Son günlerde Amerika Birleşik Devletleri'nde ticaret savaşları ve gümrük tarifeleri konusundaki tartışmalar yeniden alevlenmişken, ekonomistlerin oluşturduğu geniş bir cephe, eski Başkan Donald Trump’a meydan okuyarak, ülkedeki ticaret politikalarına dair önemli bir deklarasyon yayımladı. Bine yakın akademik, iktisadi ve finansal uzman, yüksek gümrük tarifelerinin ekonomik olumsuz etkilerini dile getirerek, bu politikaların revize edilmesi gerektiği noktasında birleşti. Peki, bu geniş konsensüsün arkasındaki nedenler ve sonuçları neler?
ABD’nin küresel ekonomik sistemdeki rolü ve ticaret politikaları, dünya ekonomisini derinden etkileme potansiyeline sahip. Donald Trump’ın başkanlığı döneminde uygulanan yüksek gümrük tarifeleri, özellikle Çin ile olan ticari ilişkilerde büyük bir belirsizlik yaratmıştı. Ekonomistler, tarife artışlarının yalnızca ithal ürünlerin fiyatlarını yükseltmekle kalmayıp, aynı zamanda iç piyasadaki rekabeti de olumsuz etkilediğini vurguluyor.

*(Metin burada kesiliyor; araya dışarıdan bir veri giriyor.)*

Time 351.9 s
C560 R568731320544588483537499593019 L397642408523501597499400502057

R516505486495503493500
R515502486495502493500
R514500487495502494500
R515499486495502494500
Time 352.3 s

Bu durum, nihai tüketicilerin cebine yansıyan olumsuz etkiler, istihdam kayıpları ve şirketlerin artan maliyetleri gibi birçok sorunu beraberinde getiriyor. Bine yakın ekonomistin bir araya gelerek yayınladığı bildiride, bu tür korumacı önlemleri geri alma çağrısı yapıldı.

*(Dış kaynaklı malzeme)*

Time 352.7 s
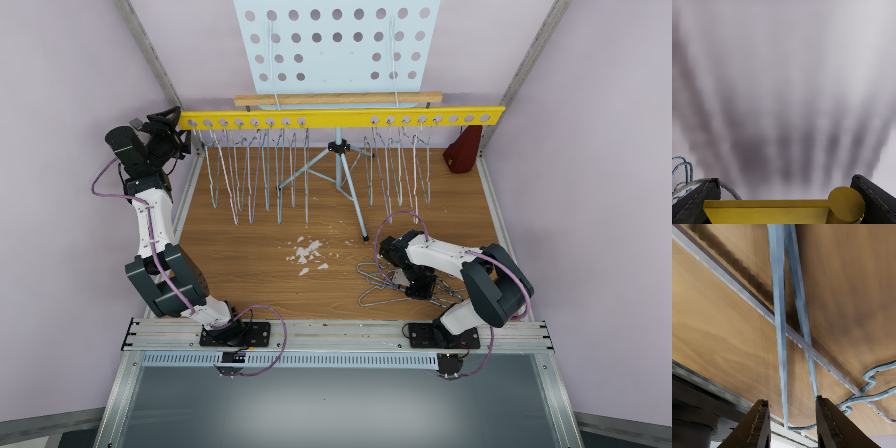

Yayınlanan deklarasyonda, ekonomistler, tarife uygulamalarının ekonomik büyümeyi engellediğini ve tüketicilere zarar verdiğini ifade ettiler. Özellikle, tarife artışlarının yalnızca belirli sektörlerde değil, genel ekonomik aktivitede de daralmaya yol açtığını belirtmelerinin ardından, “Düşük tarifeler, daha fazla istihdam ve ekonomik büyüme sağlayabilir” ifadesi dikkat çekti. Bu süreçte, tedarik zincirinin işleyişindeki aksamaların, mal ve hizmetlerin fiyatlandırmasına olumsuz etki ettiğini belirten ekonomistler, tarife uygulamalarının ülkedeki enflasyon oranlarını da yukarı çekme riskine dikkat çekiyor. Tarife savaşlarının sadece politik bir strateji olmadığını, aynı zamanda uzun vadeli ekonomik etkileri olacağını anlayabilmek için, tarihsel örneklere de atıfta bulundular.
Özellikle, 1930'larda uygulanan Smoot-Hawley Tarife Yasası’nın, Küresel Buhran’a giden yolu açtığı hatırlatılırken, bu tür korumacı politikaların bir daha tekrarlanmaması gerektiği vurgulandı. Ekonomistler, iş dünyasındaki belirsizliklerin giderilmesi ve ticaretin serbestleştirilmesi adına birlikte hareket etme çağrısında bulundular. Bu çağrı, yalnızca iktisat çevreleri için değil, hükümet politikaları ve kamu politikalarının yönü açısından da büyük önem taşıyor.
Sonuç olarak, tarife karşıtı bu geniş konsensüs, bugünün ticaret politikalarını sorgulamakta ve gelecekte daha iyi bir ekonomik ortam için mücadele eden bir ekosistemin oluşmasına katkıda bulunuyor. Her ne kadar Trump sonrası ekonomik iklimde daha farklı dinamikler ortaya çıksa da, ekonomistlerin hedefi, daha sürdürülebilir ve kapsayıcı bir ekonomik model geliştirmek. Artık, bu insan kaynağı gücünün yanı sıra, iş dünyası ve hükümetin de bu konuda bir araya gelerek hareket etmesi gerektiği açık bir şekilde görülüyor. Tarife politikalarındaki değişiklikler, ABD’nin gelecekteki ekonomik durumu için hayati bir öneme sahip olmaya devam edecek gibi görünüyor.